My biggest poker win was shortly followed by the biggest loss. I think a lot of people say that. I bought in at a $5-10 no limit hold ‘em table with $500 and played for almost two hours before getting into a big hand. Until then I’d won some small pots, lost a couple smaller pots and basically treaded water.
Everyone folded to me on the button and I looked down at Jack-Queen, both diamonds. I raised to $30 just to put some money in the pot. The little blind folded and the big blind looked at his cards then stared at me. I stared back. He wore a gray suit, gray tie, had gray hair and a gray beard. Even his skin looked gray.
“You just puttin’ some sugar in the pot with position,” Gray said. I didn’t answer.
The flop came down 10 of diamonds, King of diamonds, 2 of clubs. Just your ordinary open-ended straight flush draw with four cards to a royal flush. Gray surprised me by betting out $50. I raised to $150.
“All-in,” Gray said and counted his chips. “I got about six hundred more so I think I got your five covered.”
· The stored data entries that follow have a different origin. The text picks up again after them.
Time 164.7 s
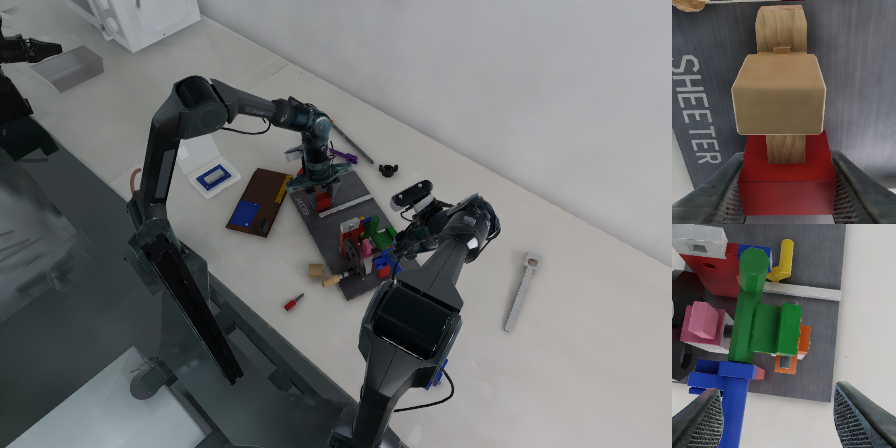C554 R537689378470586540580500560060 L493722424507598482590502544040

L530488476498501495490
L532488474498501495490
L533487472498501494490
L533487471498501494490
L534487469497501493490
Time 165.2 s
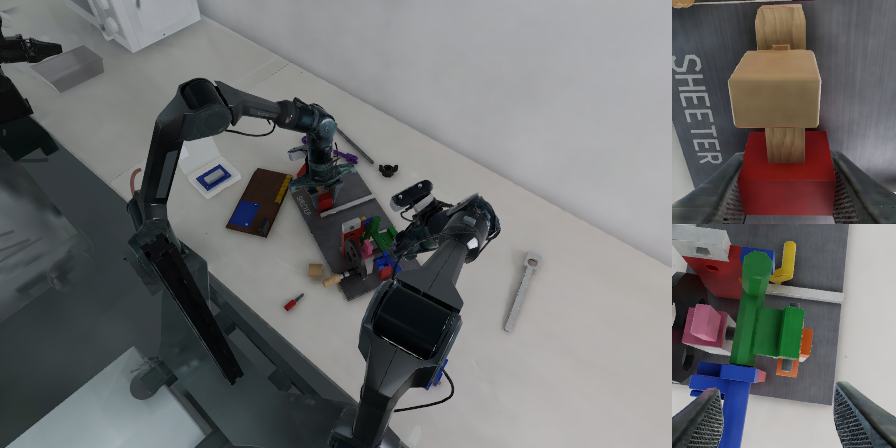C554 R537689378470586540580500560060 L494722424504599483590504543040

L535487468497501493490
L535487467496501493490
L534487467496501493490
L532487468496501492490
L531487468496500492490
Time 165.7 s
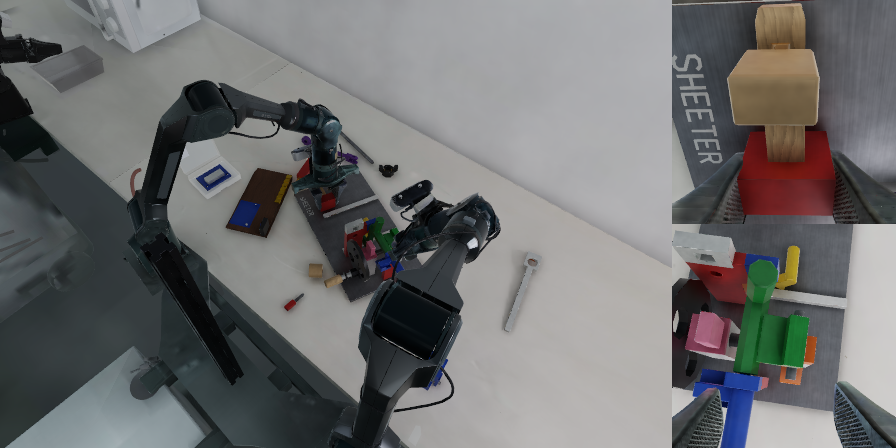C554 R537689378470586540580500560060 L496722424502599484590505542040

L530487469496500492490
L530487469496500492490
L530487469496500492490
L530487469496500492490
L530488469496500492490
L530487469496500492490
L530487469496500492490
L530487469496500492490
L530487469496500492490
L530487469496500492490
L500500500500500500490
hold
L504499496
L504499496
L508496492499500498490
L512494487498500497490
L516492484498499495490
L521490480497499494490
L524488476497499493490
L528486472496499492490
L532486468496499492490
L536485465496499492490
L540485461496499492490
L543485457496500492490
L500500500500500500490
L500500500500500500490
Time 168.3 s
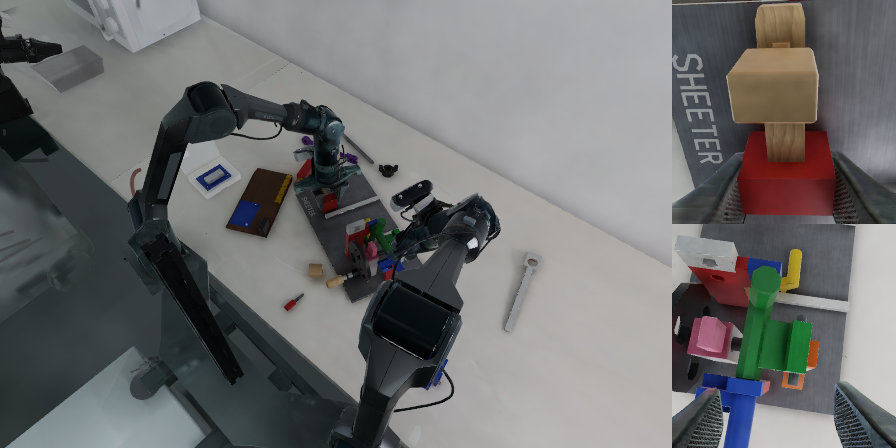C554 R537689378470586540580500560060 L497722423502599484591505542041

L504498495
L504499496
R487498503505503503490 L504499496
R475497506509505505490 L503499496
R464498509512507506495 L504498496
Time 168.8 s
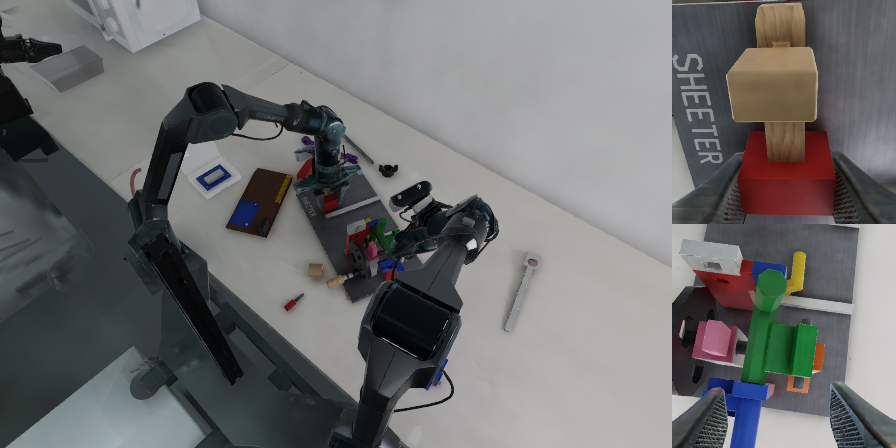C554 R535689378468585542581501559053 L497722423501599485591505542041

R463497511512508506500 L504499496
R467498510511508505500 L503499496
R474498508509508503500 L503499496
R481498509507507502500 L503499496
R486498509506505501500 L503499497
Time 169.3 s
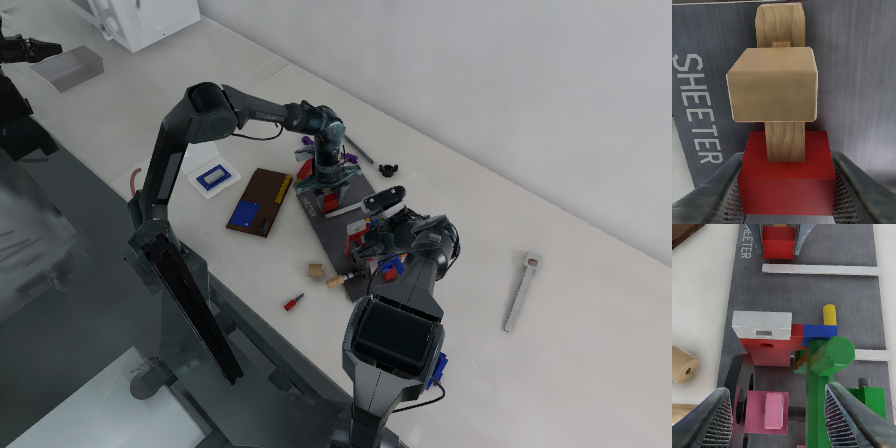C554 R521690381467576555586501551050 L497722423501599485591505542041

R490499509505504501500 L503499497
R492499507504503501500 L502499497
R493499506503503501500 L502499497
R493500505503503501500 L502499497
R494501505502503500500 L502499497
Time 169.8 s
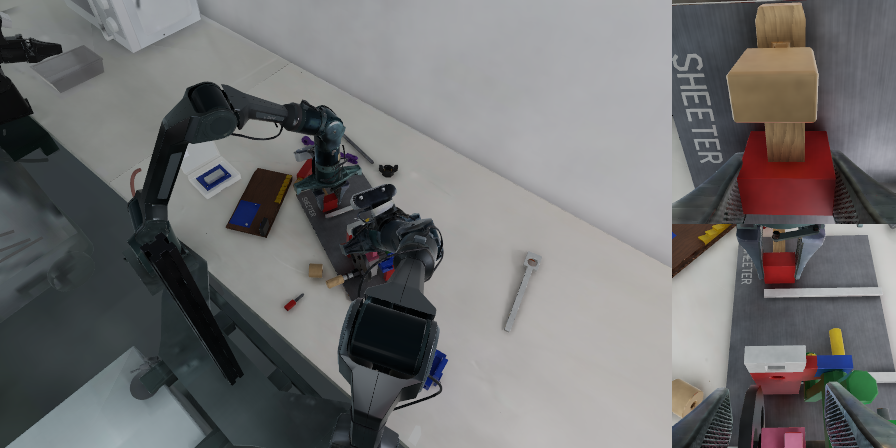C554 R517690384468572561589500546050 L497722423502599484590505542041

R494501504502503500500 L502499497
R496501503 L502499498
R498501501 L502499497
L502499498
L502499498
“That’s about right,” I said, counting my chips. “Started the hand with five hundred. Doesn’t matter, I’m calling, I’ve got a sick draw.”
“Knew you were on a draw,” he said, looking at my cards and flipping over his. “But that is some draw, I only got a set of deuces.”
“You’re ahead, technically,” I offered.
“Technically, yeah,” Gray said rubbing his beard as the turn came a King of spades giving him a full house. “Oooh, now you need the royal.”
“Or the nine,” I said, “nine of diamonds.” The dealer turned the river—nine of diamonds. Several players jumped out of their chairs but Gray calmly counted out five hundred from his stack and pushed it in my direction with a nod. He reached into his pocket and reloaded.
The next few hours were a blur. I played crazy, won all kinds of pots with bluffs and even a few suckouts. In three hours, I built my stack to five thousand. Gray was right there with me. We stayed away from each other for the most part, but we both won huge pots from everyone else. The table was like musical chairs with new players sitting for only a few hands before going broke and heading for the door.
I was on the button again and looked down at pocket Aces. I raised to $30. The little blind folded and Gray looked at his cards then said, “That’s what you bet when you had that royal.”
“It was just a straight flush,” I said, “I never did hit the Ace.”
“Ah, details,” Gray said, “I’m gonna raise you to seventy five.”
I looked back at my rockets and pretended to think about it. I counted out a raise to $250 and pushed it out to the center of the table.
“I’m all-in,” he announced, “all five grand of it.”
Nobody had ever bet that much money into me when I was a sure winner. “I obviously call your ridiculous overbet,” I managed to say, turning over my cards. Gray clenched his face a little, but didn’t seem to care all that much as he turned over his cards—pocket Kings. The rest of the players stood in amazement as the flop came down—King, King, Jack. Just a little flopped four of a kind for the Gray guy. I didn’t hit the miracle runner-runner Aces. Instead Gray and I counted our chips. I had him covered by $500. I slid the rest over to him and sat back down.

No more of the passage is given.